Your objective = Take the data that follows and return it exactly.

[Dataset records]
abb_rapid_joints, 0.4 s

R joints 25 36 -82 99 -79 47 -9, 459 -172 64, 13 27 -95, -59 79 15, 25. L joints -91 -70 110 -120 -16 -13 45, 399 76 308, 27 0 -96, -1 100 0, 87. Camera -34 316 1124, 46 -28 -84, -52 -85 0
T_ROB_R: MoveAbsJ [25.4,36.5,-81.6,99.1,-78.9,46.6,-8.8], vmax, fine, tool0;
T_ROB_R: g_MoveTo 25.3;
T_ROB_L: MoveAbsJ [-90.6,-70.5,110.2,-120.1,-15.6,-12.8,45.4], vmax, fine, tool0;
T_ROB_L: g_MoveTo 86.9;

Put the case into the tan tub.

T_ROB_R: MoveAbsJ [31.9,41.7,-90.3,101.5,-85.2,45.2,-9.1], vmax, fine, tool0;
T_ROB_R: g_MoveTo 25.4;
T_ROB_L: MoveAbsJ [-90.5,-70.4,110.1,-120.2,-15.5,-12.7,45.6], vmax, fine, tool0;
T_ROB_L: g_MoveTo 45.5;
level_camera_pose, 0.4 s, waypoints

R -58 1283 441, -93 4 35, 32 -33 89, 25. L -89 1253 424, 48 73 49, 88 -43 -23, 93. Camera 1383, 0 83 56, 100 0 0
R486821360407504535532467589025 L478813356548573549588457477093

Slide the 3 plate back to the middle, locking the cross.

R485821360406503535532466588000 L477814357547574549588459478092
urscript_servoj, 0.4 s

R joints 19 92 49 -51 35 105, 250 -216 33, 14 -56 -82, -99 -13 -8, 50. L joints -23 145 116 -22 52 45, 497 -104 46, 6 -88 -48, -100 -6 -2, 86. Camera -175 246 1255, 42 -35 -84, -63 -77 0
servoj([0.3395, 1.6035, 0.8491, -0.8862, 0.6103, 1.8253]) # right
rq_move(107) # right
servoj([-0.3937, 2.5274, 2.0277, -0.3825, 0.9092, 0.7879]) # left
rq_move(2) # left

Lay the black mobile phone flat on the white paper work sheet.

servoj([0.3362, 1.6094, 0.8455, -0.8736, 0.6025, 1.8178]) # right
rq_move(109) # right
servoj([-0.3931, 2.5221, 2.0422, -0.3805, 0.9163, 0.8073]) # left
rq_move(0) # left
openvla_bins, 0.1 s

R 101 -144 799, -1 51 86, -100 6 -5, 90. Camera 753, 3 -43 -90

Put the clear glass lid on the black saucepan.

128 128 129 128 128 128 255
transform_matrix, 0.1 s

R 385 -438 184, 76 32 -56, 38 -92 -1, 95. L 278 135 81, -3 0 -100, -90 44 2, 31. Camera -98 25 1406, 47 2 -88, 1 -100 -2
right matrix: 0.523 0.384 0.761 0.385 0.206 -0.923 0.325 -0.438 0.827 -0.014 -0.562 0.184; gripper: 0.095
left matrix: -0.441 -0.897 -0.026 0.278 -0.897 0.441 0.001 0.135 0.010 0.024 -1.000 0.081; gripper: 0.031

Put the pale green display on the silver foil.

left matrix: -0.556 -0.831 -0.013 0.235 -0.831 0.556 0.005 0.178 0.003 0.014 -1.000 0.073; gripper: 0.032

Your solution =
abb_rapid_joints, 0.4 s

R joints 25 36 -82 99 -79 47 -9, 459 -172 64, 13 27 -95, -59 79 15, 25. L joints -91 -70 110 -120 -16 -13 45, 399 76 308, 27 0 -96, -1 100 0, 87. Camera -34 316 1124, 46 -28 -84, -52 -85 0
T_ROB_R: MoveAbsJ [25.4,36.5,-81.6,99.1,-78.9,46.6,-8.8], vmax, fine, tool0;
T_ROB_R: g_MoveTo 25.3;
T_ROB_L: MoveAbsJ [-90.6,-70.5,110.2,-120.1,-15.6,-12.8,45.4], vmax, fine, tool0;
T_ROB_L: g_MoveTo 86.9;

Put the case into the tan tub.

T_ROB_R: MoveAbsJ [31.9,41.7,-90.3,101.5,-85.2,45.2,-9.1], vmax, fine, tool0;
T_ROB_R: g_MoveTo 25.4;
T_ROB_L: MoveAbsJ [-90.5,-70.4,110.1,-120.2,-15.5,-12.7,45.6], vmax, fine, tool0;
T_ROB_L: g_MoveTo 45.5;
level_camera_pose, 0.4 s, waypoints

R -58 1283 441, -93 4 35, 32 -33 89, 25. L -89 1253 424, 48 73 49, 88 -43 -23, 93. Camera 1383, 0 83 56, 100 0 0
R486821360407504535532467589025 L478813356548573549588457477093

Slide the 3 plate back to the middle, locking the cross.

R485821360406503535532466588000 L477814357547574549588459478092
urscript_servoj, 0.4 s

R joints 19 92 49 -51 35 105, 250 -216 33, 14 -56 -82, -99 -13 -8, 50. L joints -23 145 116 -22 52 45, 497 -104 46, 6 -88 -48, -100 -6 -2, 86. Camera -175 246 1255, 42 -35 -84, -63 -77 0
servoj([0.3395, 1.6035, 0.8491, -0.8862, 0.6103, 1.8253]) # right
rq_move(107) # right
servoj([-0.3937, 2.5274, 2.0277, -0.3825, 0.9092, 0.7879]) # left
rq_move(2) # left

Lay the black mobile phone flat on the white paper work sheet.

servoj([0.3362, 1.6094, 0.8455, -0.8736, 0.6025, 1.8178]) # right
rq_move(109) # right
servoj([-0.3931, 2.5221, 2.0422, -0.3805, 0.9163, 0.8073]) # left
rq_move(0) # left
openvla_bins, 0.1 s

R 101 -144 799, -1 51 86, -100 6 -5, 90. Camera 753, 3 -43 -90

Put the clear glass lid on the black saucepan.

128 128 129 128 128 128 255
transform_matrix, 0.1 s

R 385 -438 184, 76 32 -56, 38 -92 -1, 95. L 278 135 81, -3 0 -100, -90 44 2, 31. Camera -98 25 1406, 47 2 -88, 1 -100 -2
right matrix: 0.523 0.384 0.761 0.385 0.206 -0.923 0.325 -0.438 0.827 -0.014 -0.562 0.184; gripper: 0.095
left matrix: -0.441 -0.897 -0.026 0.278 -0.897 0.441 0.001 0.135 0.010 0.024 -1.000 0.081; gripper: 0.031

Put the pale green display on the silver foil.

left matrix: -0.556 -0.831 -0.013 0.235 -0.831 0.556 0.005 0.178 0.003 0.014 -1.000 0.073; gripper: 0.032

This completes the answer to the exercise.